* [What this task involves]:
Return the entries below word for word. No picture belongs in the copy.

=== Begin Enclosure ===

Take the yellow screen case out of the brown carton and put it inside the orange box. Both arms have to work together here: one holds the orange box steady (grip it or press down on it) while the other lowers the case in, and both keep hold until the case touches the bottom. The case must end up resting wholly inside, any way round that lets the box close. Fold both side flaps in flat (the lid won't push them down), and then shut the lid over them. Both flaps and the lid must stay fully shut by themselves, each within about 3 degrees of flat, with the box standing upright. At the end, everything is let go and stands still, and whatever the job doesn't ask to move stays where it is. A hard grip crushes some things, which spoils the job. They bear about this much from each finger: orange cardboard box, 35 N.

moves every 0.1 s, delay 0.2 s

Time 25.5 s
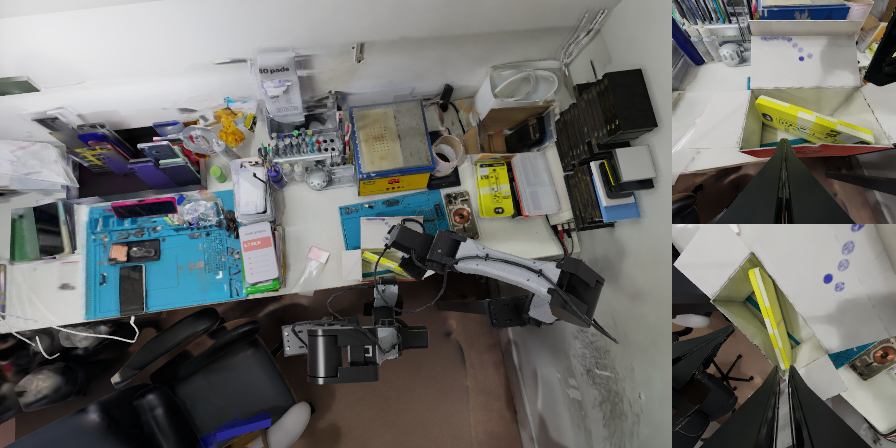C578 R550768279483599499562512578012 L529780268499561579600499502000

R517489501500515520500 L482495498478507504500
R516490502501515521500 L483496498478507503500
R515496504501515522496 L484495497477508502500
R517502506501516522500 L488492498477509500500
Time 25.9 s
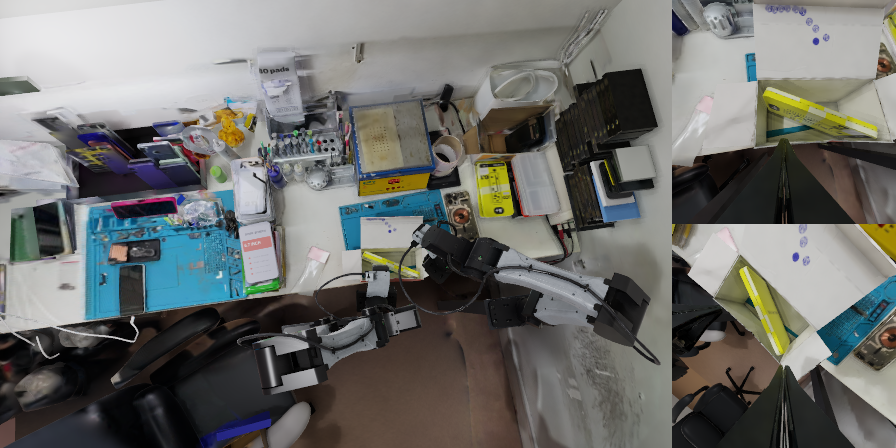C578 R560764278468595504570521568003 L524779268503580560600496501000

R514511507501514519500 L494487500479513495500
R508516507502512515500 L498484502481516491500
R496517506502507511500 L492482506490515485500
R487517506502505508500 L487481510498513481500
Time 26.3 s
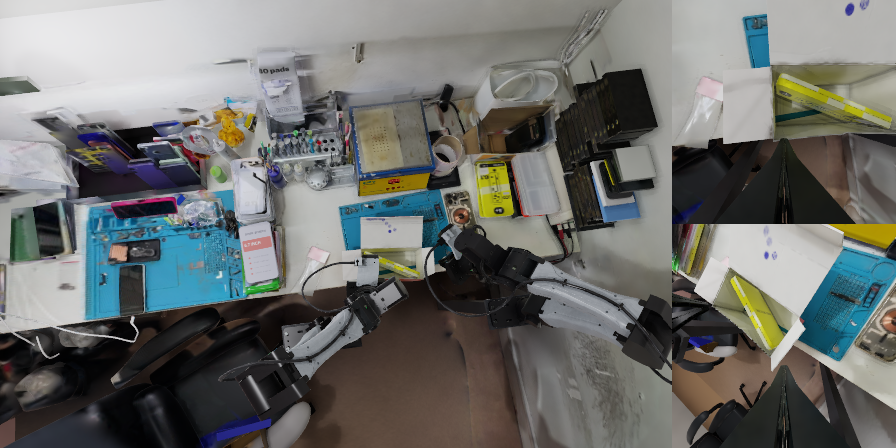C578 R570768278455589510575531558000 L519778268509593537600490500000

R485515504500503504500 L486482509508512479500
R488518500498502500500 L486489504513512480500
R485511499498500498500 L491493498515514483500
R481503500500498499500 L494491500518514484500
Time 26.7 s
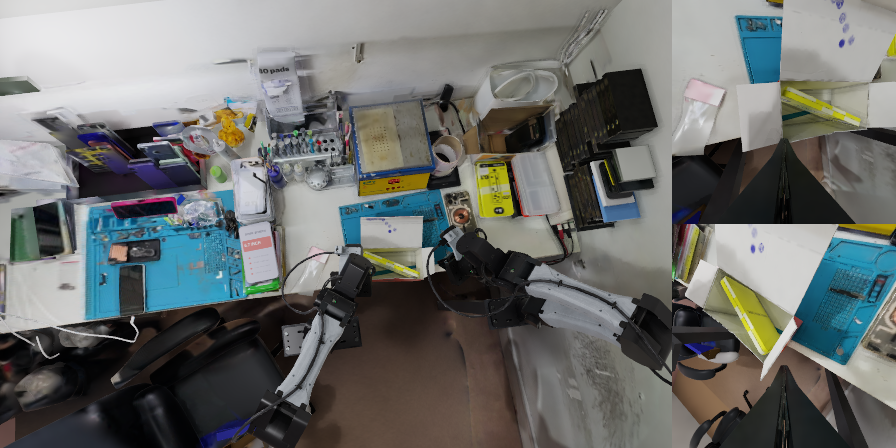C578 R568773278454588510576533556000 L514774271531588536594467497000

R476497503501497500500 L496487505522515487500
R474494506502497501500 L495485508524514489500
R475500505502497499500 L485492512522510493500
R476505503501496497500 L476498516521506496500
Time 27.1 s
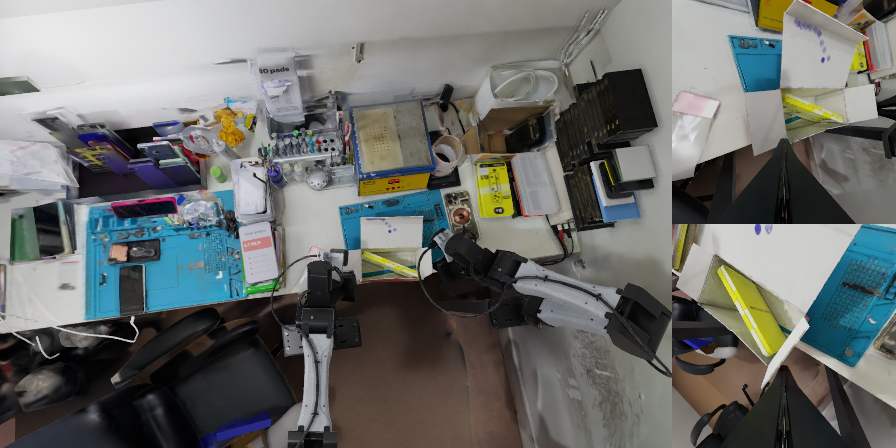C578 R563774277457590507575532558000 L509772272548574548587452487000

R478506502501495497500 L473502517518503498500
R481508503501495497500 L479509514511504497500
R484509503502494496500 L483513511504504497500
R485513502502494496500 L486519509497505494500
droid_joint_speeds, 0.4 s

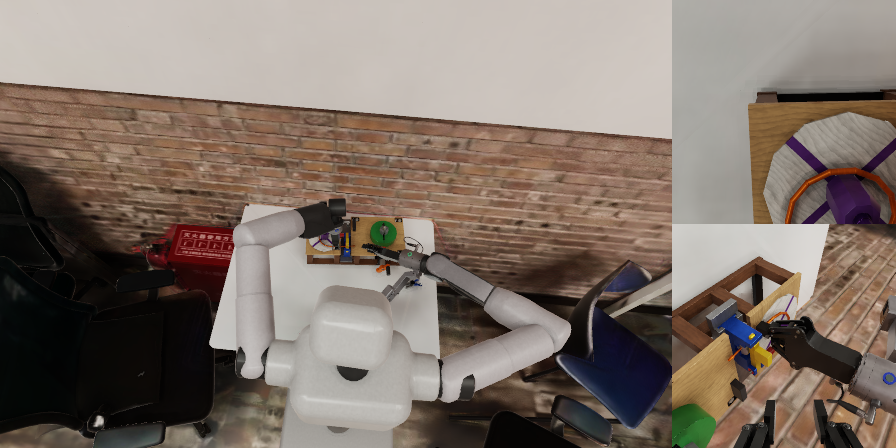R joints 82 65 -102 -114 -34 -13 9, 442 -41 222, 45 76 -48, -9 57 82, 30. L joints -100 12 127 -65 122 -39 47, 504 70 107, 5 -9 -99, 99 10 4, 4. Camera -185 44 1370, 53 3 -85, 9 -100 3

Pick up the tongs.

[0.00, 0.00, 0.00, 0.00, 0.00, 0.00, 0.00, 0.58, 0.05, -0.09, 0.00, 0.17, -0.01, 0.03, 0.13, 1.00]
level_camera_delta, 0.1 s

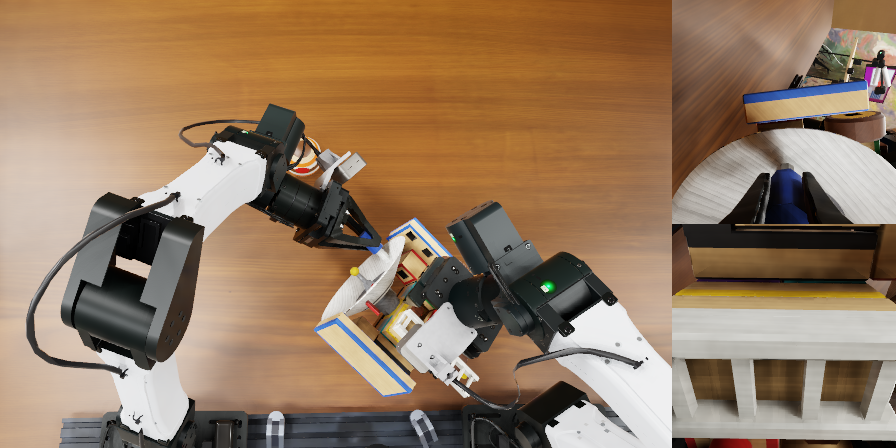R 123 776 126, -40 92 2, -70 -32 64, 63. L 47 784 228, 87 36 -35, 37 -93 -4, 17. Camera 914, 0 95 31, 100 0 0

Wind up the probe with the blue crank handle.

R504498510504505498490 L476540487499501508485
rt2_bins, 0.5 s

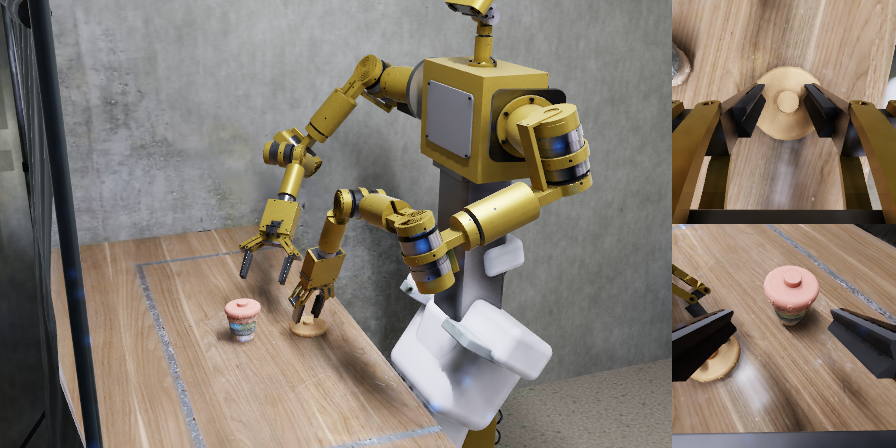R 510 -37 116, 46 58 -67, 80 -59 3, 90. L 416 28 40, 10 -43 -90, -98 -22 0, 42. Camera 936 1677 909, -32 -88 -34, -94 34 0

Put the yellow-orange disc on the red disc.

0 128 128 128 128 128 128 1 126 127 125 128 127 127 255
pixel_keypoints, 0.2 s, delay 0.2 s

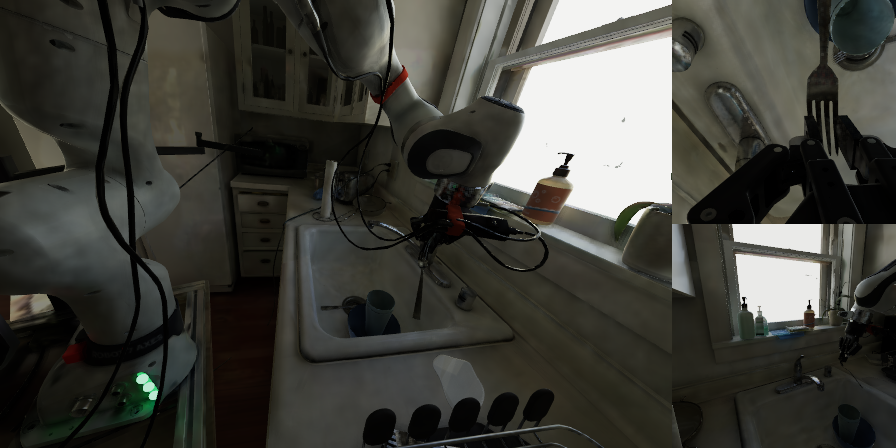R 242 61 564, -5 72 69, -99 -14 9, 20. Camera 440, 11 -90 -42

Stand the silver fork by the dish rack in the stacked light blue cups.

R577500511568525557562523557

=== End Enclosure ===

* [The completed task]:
Take the yellow screen case out of the brown carton and put it inside the orange box. Both arms have to work together here: one holds the orange box steady (grip it or press down on it) while the other lowers the case in, and both keep hold until the case touches the bottom. The case must end up resting wholly inside, any way round that lets the box close. Fold both side flaps in flat (the lid won't push them down), and then shut the lid over them. Both flaps and the lid must stay fully shut by themselves, each within about 3 degrees of flat, with the box standing upright. At the end, everything is let go and stands still, and whatever the job doesn't ask to move stays where it is. A hard grip crushes some things, which spoils the job. They bear about this much from each finger: orange cardboard box, 35 N.

moves every 0.1 s, delay 0.2 s

Time 25.5 s
C578 R550768279483599499562512578012 L529780268499561579600499502000

R517489501500515520500 L482495498478507504500
R516490502501515521500 L483496498478507503500
R515496504501515522496 L484495497477508502500
R517502506501516522500 L488492498477509500500
Time 25.9 s
C578 R560764278468595504570521568003 L524779268503580560600496501000

R514511507501514519500 L494487500479513495500
R508516507502512515500 L498484502481516491500
R496517506502507511500 L492482506490515485500
R487517506502505508500 L487481510498513481500
Time 26.3 s
C578 R570768278455589510575531558000 L519778268509593537600490500000

R485515504500503504500 L486482509508512479500
R488518500498502500500 L486489504513512480500
R485511499498500498500 L491493498515514483500
R481503500500498499500 L494491500518514484500
Time 26.7 s
C578 R568773278454588510576533556000 L514774271531588536594467497000

R476497503501497500500 L496487505522515487500
R474494506502497501500 L495485508524514489500
R475500505502497499500 L485492512522510493500
R476505503501496497500 L476498516521506496500
Time 27.1 s
C578 R563774277457590507575532558000 L509772272548574548587452487000

R478506502501495497500 L473502517518503498500
R481508503501495497500 L479509514511504497500
R484509503502494496500 L483513511504504497500
R485513502502494496500 L486519509497505494500
droid_joint_speeds, 0.4 s

R joints 82 65 -102 -114 -34 -13 9, 442 -41 222, 45 76 -48, -9 57 82, 30. L joints -100 12 127 -65 122 -39 47, 504 70 107, 5 -9 -99, 99 10 4, 4. Camera -185 44 1370, 53 3 -85, 9 -100 3

Pick up the tongs.

[0.00, 0.00, 0.00, 0.00, 0.00, 0.00, 0.00, 0.58, 0.05, -0.09, 0.00, 0.17, -0.01, 0.03, 0.13, 1.00]
level_camera_delta, 0.1 s

R 123 776 126, -40 92 2, -70 -32 64, 63. L 47 784 228, 87 36 -35, 37 -93 -4, 17. Camera 914, 0 95 31, 100 0 0

Wind up the probe with the blue crank handle.

R504498510504505498490 L476540487499501508485
rt2_bins, 0.5 s

R 510 -37 116, 46 58 -67, 80 -59 3, 90. L 416 28 40, 10 -43 -90, -98 -22 0, 42. Camera 936 1677 909, -32 -88 -34, -94 34 0

Put the yellow-orange disc on the red disc.

0 128 128 128 128 128 128 1 126 127 125 128 127 127 255
pixel_keypoints, 0.2 s, delay 0.2 s

R 242 61 564, -5 72 69, -99 -14 9, 20. Camera 440, 11 -90 -42

Stand the silver fork by the dish rack in the stacked light blue cups.

R577500511568525557562523557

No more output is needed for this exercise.